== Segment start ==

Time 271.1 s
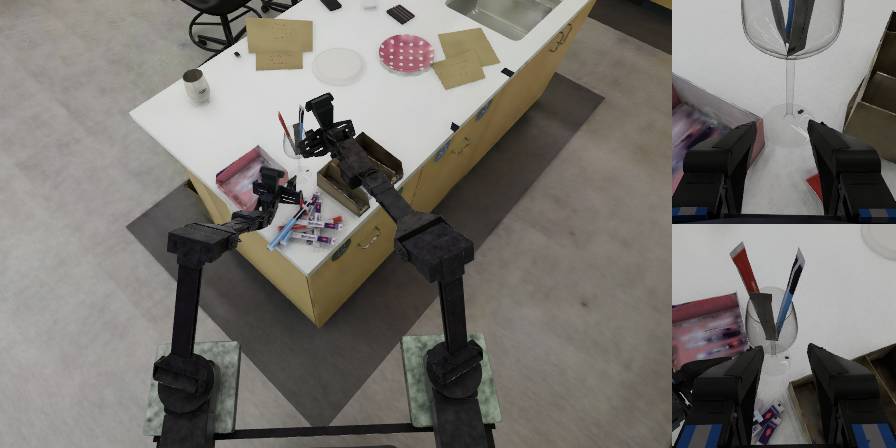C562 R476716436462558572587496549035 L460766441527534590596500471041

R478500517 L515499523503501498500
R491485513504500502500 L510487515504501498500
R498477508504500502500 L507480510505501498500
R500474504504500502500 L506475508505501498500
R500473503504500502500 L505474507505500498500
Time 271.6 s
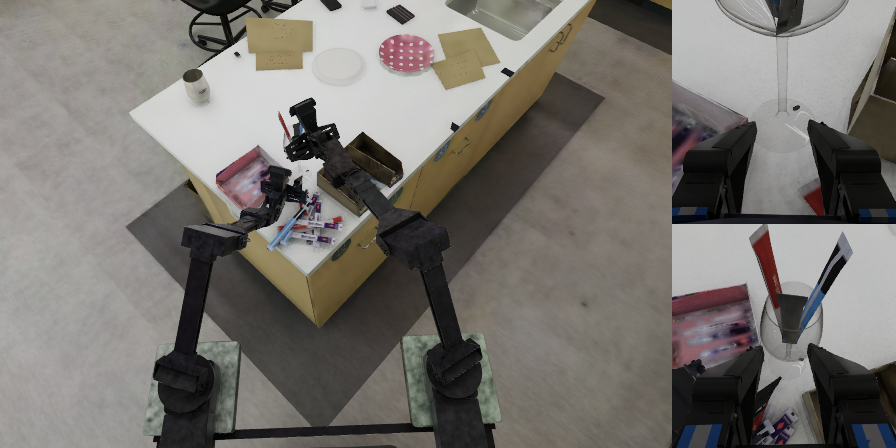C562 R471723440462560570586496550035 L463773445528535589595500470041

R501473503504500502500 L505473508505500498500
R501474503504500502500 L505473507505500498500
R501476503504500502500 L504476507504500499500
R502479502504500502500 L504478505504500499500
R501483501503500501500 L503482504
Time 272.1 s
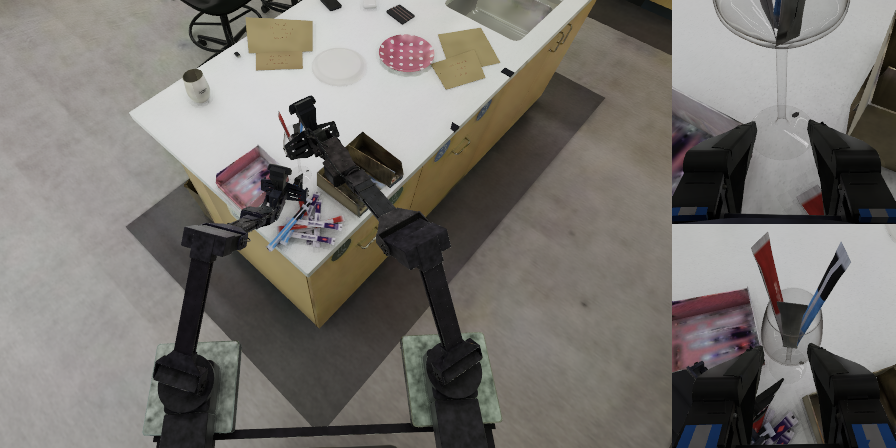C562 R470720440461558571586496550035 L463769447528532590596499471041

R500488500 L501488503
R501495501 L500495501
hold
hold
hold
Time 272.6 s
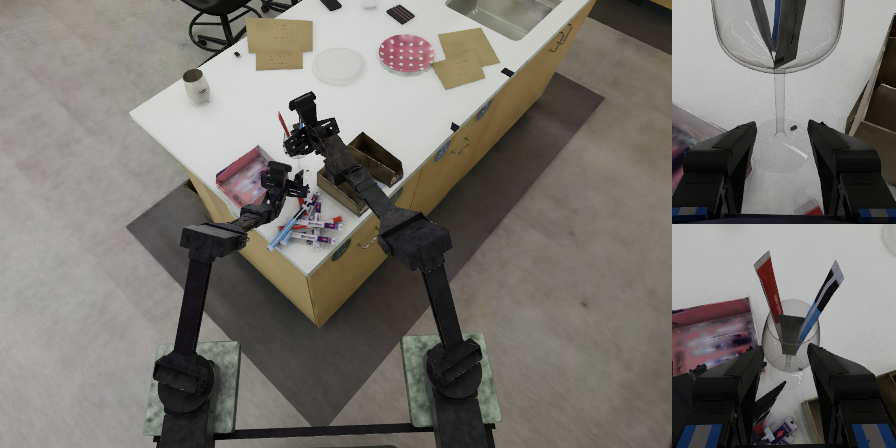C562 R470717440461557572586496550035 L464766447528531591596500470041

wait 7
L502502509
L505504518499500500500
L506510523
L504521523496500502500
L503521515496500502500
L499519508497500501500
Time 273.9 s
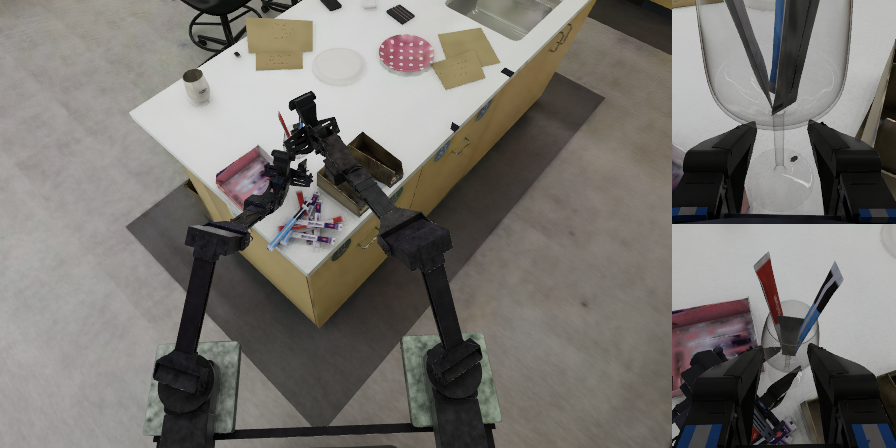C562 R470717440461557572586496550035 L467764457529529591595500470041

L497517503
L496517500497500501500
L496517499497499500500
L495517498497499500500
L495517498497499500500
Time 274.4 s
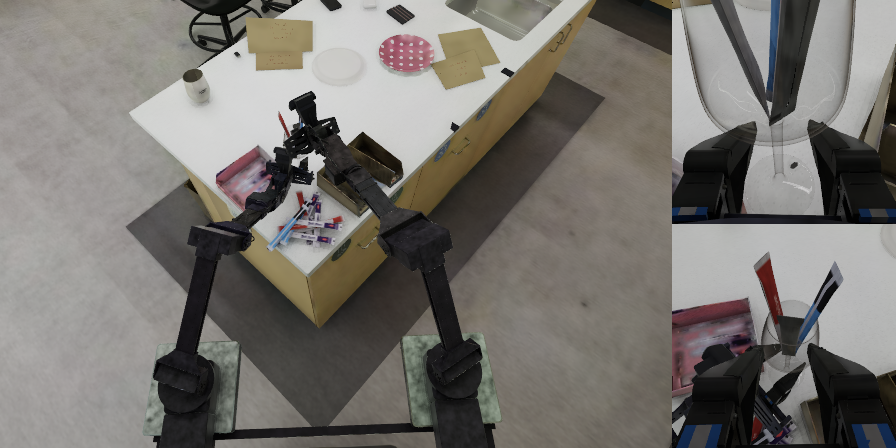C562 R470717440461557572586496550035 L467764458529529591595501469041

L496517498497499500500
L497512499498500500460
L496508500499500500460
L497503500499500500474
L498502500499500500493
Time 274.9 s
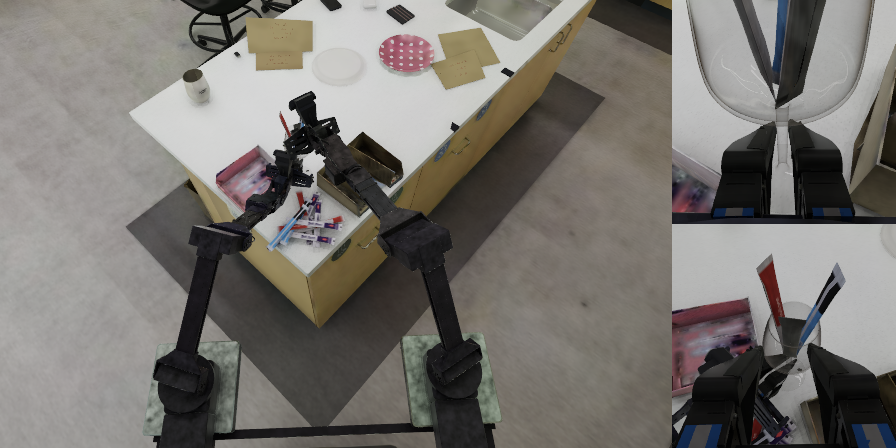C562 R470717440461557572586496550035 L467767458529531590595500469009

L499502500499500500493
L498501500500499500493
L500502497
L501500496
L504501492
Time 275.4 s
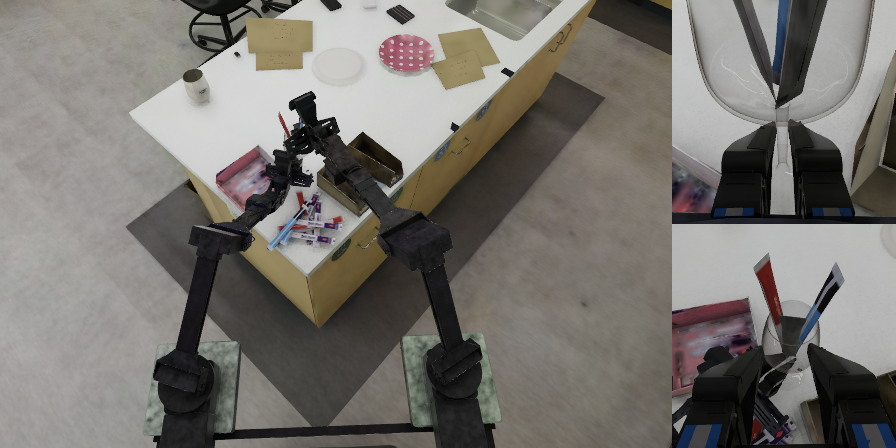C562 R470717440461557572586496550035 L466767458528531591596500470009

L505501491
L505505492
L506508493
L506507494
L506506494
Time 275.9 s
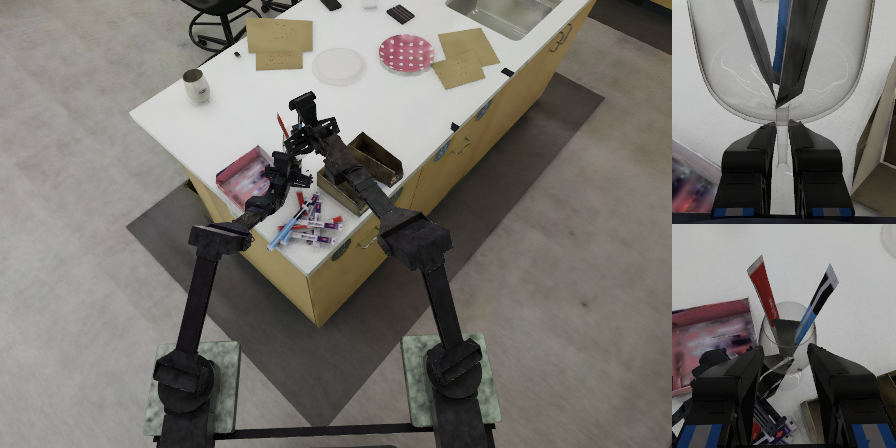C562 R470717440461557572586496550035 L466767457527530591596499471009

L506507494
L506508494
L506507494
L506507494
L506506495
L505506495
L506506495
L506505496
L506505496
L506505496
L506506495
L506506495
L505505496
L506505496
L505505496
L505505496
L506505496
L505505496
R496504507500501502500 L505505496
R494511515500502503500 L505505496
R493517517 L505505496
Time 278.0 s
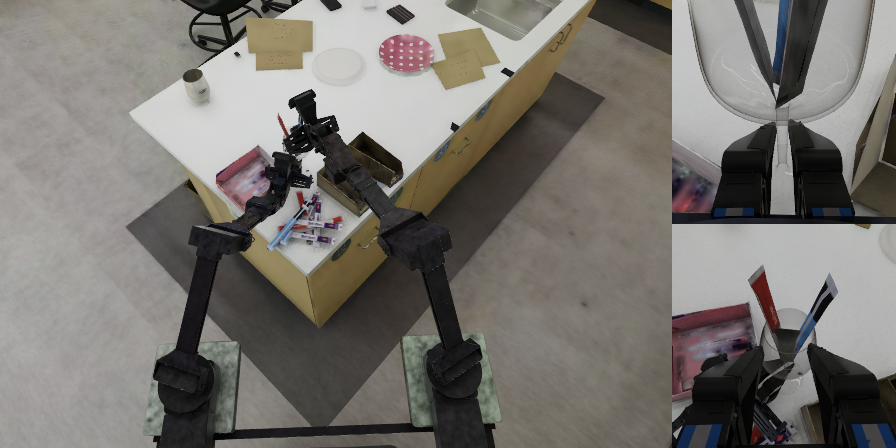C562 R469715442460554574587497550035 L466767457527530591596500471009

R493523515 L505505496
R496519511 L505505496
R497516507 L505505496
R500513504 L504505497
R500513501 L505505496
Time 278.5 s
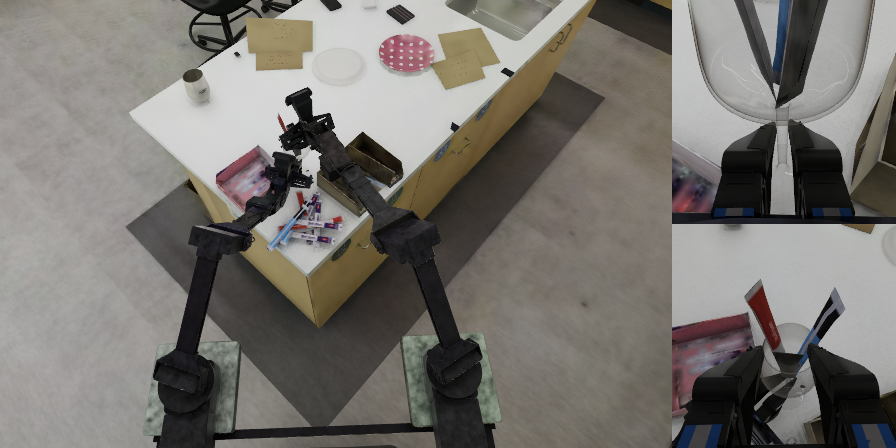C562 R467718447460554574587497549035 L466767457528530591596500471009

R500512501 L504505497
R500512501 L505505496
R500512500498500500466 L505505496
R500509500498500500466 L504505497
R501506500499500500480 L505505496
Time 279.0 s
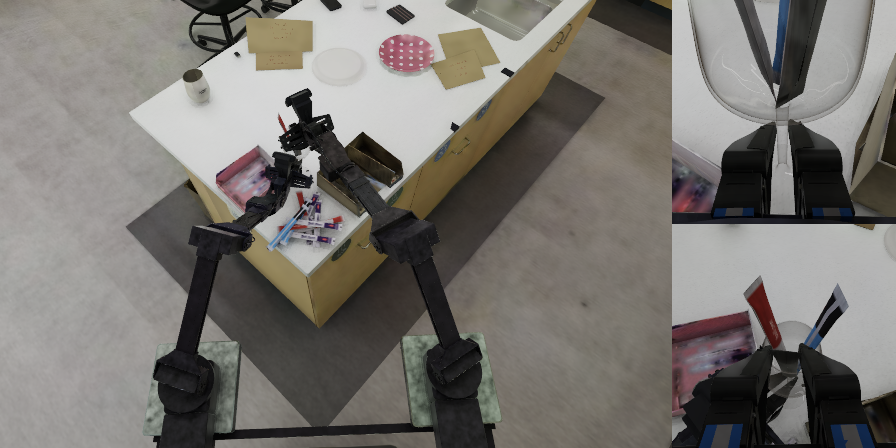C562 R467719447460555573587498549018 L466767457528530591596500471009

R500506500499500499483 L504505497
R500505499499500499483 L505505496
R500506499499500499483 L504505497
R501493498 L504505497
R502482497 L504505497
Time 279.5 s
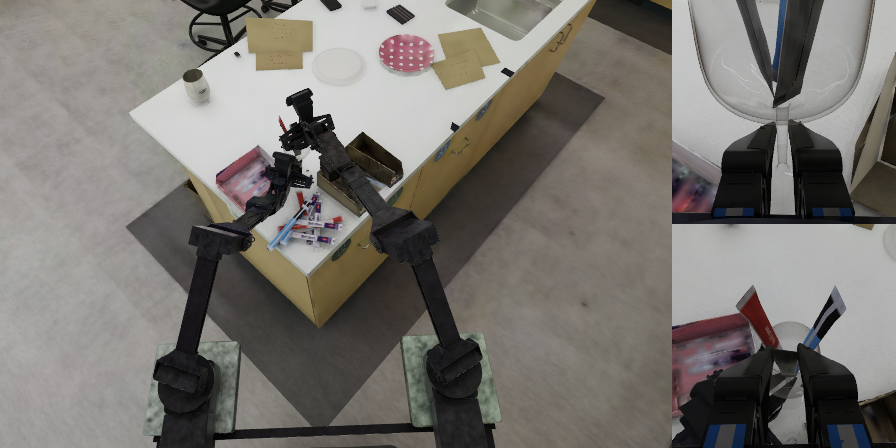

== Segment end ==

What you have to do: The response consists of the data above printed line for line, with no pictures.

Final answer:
Time 271.1 s
C562 R476716436462558572587496549035 L460766441527534590596500471041

R478500517 L515499523503501498500
R491485513504500502500 L510487515504501498500
R498477508504500502500 L507480510505501498500
R500474504504500502500 L506475508505501498500
R500473503504500502500 L505474507505500498500
Time 271.6 s
C562 R471723440462560570586496550035 L463773445528535589595500470041

R501473503504500502500 L505473508505500498500
R501474503504500502500 L505473507505500498500
R501476503504500502500 L504476507504500499500
R502479502504500502500 L504478505504500499500
R501483501503500501500 L503482504
Time 272.1 s
C562 R470720440461558571586496550035 L463769447528532590596499471041

R500488500 L501488503
R501495501 L500495501
hold
hold
hold
Time 272.6 s
C562 R470717440461557572586496550035 L464766447528531591596500470041

wait 7
L502502509
L505504518499500500500
L506510523
L504521523496500502500
L503521515496500502500
L499519508497500501500
Time 273.9 s
C562 R470717440461557572586496550035 L467764457529529591595500470041

L497517503
L496517500497500501500
L496517499497499500500
L495517498497499500500
L495517498497499500500
Time 274.4 s
C562 R470717440461557572586496550035 L467764458529529591595501469041

L496517498497499500500
L497512499498500500460
L496508500499500500460
L497503500499500500474
L498502500499500500493
Time 274.9 s
C562 R470717440461557572586496550035 L467767458529531590595500469009

L499502500499500500493
L498501500500499500493
L500502497
L501500496
L504501492
Time 275.4 s
C562 R470717440461557572586496550035 L466767458528531591596500470009

L505501491
L505505492
L506508493
L506507494
L506506494
Time 275.9 s
C562 R470717440461557572586496550035 L466767457527530591596499471009

L506507494
L506508494
L506507494
L506507494
L506506495
L505506495
L506506495
L506505496
L506505496
L506505496
L506506495
L506506495
L505505496
L506505496
L505505496
L505505496
L506505496
L505505496
R496504507500501502500 L505505496
R494511515500502503500 L505505496
R493517517 L505505496
Time 278.0 s
C562 R469715442460554574587497550035 L466767457527530591596500471009

R493523515 L505505496
R496519511 L505505496
R497516507 L505505496
R500513504 L504505497
R500513501 L505505496
Time 278.5 s
C562 R467718447460554574587497549035 L466767457528530591596500471009

R500512501 L504505497
R500512501 L505505496
R500512500498500500466 L505505496
R500509500498500500466 L504505497
R501506500499500500480 L505505496
Time 279.0 s
C562 R467719447460555573587498549018 L466767457528530591596500471009

R500506500499500499483 L504505497
R500505499499500499483 L505505496
R500506499499500499483 L504505497
R501493498 L504505497
R502482497 L504505497
Time 279.5 s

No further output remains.